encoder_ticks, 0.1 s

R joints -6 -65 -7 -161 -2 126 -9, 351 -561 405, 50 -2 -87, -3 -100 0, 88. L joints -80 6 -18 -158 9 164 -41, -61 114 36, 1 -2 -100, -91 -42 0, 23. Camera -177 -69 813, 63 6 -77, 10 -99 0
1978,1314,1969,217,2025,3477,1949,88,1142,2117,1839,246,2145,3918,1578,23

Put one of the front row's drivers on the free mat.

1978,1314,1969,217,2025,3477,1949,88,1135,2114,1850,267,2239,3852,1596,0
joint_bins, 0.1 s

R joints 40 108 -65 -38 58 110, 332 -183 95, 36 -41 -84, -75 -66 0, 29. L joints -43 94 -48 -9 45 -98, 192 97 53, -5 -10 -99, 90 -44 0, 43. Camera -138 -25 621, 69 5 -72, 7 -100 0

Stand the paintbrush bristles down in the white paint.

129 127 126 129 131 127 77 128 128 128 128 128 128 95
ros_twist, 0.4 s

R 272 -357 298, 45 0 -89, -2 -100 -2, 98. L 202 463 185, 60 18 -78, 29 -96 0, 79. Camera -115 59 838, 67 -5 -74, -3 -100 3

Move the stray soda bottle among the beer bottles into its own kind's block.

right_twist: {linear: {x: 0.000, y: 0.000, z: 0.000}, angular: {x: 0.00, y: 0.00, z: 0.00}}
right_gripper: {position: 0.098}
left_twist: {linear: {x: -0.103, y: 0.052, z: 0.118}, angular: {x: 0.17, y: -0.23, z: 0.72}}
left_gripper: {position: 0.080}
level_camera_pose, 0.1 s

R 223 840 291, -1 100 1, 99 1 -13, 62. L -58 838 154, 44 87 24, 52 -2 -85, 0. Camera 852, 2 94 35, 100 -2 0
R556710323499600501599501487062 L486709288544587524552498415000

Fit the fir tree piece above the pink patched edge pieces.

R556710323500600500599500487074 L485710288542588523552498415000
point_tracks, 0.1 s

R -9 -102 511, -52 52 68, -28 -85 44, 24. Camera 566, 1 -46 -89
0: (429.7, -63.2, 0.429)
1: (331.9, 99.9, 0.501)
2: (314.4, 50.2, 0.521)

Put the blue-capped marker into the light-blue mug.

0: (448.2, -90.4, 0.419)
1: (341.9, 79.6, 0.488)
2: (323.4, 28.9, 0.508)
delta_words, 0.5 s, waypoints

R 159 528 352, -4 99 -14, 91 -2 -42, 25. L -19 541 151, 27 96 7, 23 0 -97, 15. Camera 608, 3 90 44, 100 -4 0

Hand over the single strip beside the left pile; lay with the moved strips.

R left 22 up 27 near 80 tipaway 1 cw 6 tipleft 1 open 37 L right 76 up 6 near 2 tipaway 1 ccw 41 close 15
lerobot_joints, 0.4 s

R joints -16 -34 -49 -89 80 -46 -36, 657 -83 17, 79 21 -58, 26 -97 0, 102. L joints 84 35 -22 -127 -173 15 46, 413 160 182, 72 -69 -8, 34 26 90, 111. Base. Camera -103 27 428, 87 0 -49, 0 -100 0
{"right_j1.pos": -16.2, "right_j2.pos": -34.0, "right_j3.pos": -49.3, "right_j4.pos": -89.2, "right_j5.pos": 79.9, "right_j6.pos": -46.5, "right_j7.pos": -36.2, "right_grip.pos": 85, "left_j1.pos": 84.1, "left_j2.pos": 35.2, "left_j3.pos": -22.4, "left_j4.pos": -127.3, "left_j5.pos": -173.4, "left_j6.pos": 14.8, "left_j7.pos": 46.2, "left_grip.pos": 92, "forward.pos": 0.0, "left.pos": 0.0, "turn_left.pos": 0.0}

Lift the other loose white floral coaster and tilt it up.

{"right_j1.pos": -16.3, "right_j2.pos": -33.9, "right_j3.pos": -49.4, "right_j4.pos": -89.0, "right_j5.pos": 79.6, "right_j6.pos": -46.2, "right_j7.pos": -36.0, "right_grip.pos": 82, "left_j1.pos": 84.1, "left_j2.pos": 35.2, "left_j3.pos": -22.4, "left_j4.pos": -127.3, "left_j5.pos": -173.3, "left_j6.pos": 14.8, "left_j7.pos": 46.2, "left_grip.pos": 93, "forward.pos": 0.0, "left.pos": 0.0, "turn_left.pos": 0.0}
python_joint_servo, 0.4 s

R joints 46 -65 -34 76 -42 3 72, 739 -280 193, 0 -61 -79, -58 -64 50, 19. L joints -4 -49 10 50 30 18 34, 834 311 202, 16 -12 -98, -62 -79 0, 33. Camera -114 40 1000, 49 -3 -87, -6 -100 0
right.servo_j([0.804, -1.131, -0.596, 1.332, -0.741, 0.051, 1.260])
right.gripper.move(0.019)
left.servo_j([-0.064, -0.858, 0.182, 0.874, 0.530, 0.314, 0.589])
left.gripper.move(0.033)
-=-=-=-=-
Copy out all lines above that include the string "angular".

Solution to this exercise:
right_twist: {linear: {x: 0.000, y: 0.000, z: 0.000}, angular: {x: 0.00, y: 0.00, z: 0.00}}
left_twist: {linear: {x: -0.103, y: 0.052, z: 0.118}, angular: {x: 0.17, y: -0.23, z: 0.72}}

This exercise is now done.